Chris - With things like the flu then, if you can now work out mechanistically what is going on, does this mean we are in a stronger position to make predictions about the future and therefore make better judgements about the sorts of vaccines that we're compiling to try and head off what the virus is going to do as it goes through the population?

Richard - I certainly hope so. I think the main insight from this work is actually exploring the limits of predictability. What aspects of a future population are predictable, which ones aren't, and how much faith should be put into this kind of predictions versus another kind of prediction. So this equal evolutionary dynamics that we see inherently limits the prediction horizon, if you wish, so that the amount of time we can run these predictions forward is limited by the sort of intricate interaction between host and virus.
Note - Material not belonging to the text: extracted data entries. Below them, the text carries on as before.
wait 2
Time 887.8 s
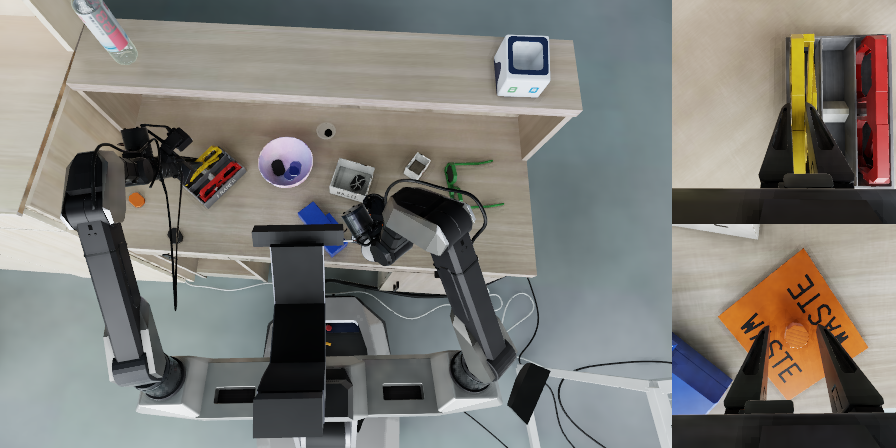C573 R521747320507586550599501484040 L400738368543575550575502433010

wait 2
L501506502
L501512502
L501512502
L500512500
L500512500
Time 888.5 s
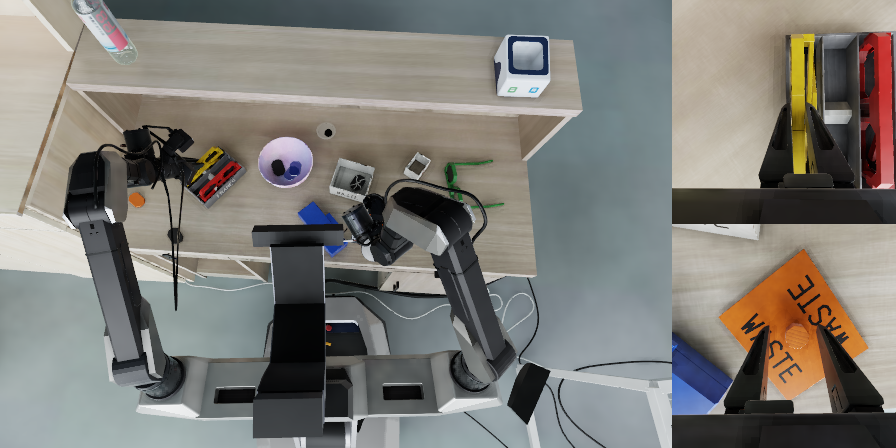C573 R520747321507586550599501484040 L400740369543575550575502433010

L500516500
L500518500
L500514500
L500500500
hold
Chris - How far ahead do you think we can look then? Because obviously people - in lots of other laboratories and rival groups to your own - they're spending a fortune trying to answer this very question they're bringing AI in to look at past flu behaviour, future flu behaviour and so on. Are you saying then that in fact we are gonna have to narrow our horizon?
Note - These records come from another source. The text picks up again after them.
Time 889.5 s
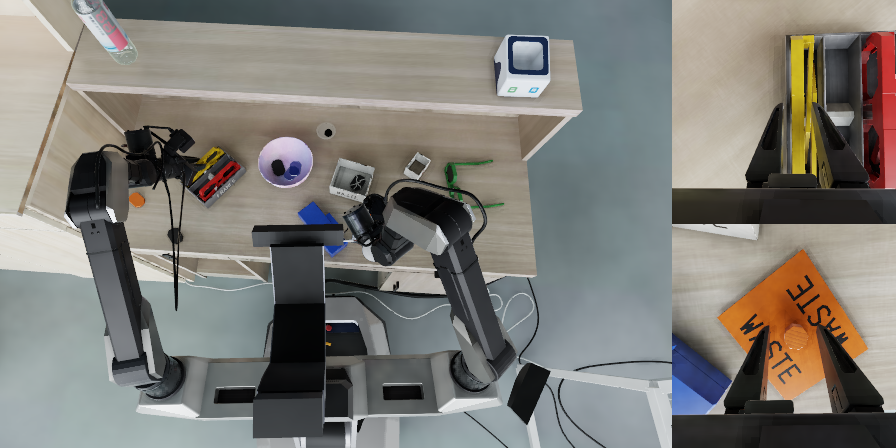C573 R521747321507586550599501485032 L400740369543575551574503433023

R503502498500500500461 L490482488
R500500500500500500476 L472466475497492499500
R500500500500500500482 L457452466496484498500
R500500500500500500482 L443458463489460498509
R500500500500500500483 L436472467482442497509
Richard - Well, there's certainly a lot of, you know, molecular features that we've discovered over the last decades. So, mutations in particular places changes in the viral protein. These are features that often make a virus successful and I think these predictions are going to get better and better. This is absolutely crucial for this vaccine optimization vaccine selection process. And then there is sort of another question as to how, you know, how confidently can we predict the relative proportions of different variants three months out, six months out, twelve months out? And that sort of was the main insight from our work here is that prediction of these explicit measures of population makeup of the future. These are going to be much, much harder. Currently, it's sort of one season that over which these predictions can be meaningfully made. But making now sort of actually frequency predictions for the next winter season, the 2025-2026 winter, that currently I don't think is in reach and sort of our paper here highlights some sort of intrinsic limitations that predictions of these kind face.
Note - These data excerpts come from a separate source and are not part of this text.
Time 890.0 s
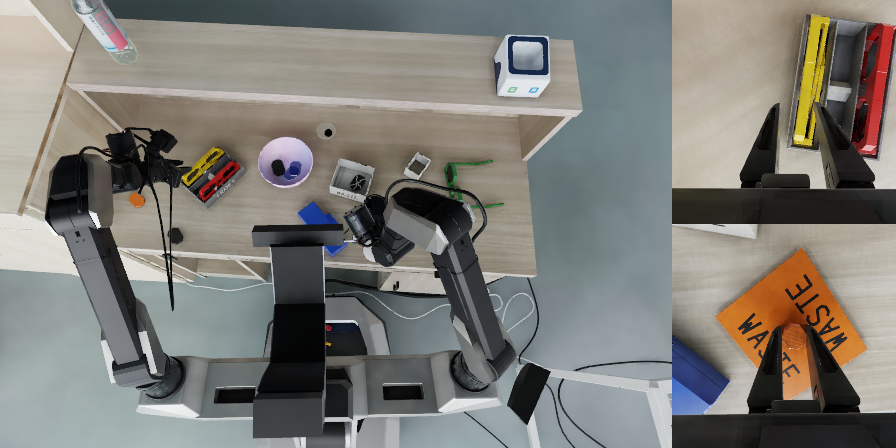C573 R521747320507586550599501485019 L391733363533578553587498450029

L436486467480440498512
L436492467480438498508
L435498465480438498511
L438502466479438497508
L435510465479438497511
Chris - If we know what the limitations are, though we understand something about the mechanism of those limitations, which means we might be in a position to do something about it. So, does your paper also shed some light on where we need to direct our efforts to try to become better at doing this in the future?

Richard - Yes. So, you know, my take home from, from this work is that to actually make those predictions better, we need a much more fine-grained understanding of what immune systems, of what part of the population recognize which viruses, how well. So, we would want to be able to measure this kind of immunological makeup for, you know, children and teenagers and adults and older adults and and, and the elderly in different parts of the world. So that we, you know, we really kind of understand if there's a new virus coming in, sort of who is how susceptible to this new virus and who is protected from this virus that will allow us a) to, you know, understand the future frequency or trajectory of the virus for some time. And it also might help us to identify variants that are of particular concern because, you know, vulnerable groups are less well protected than they should be.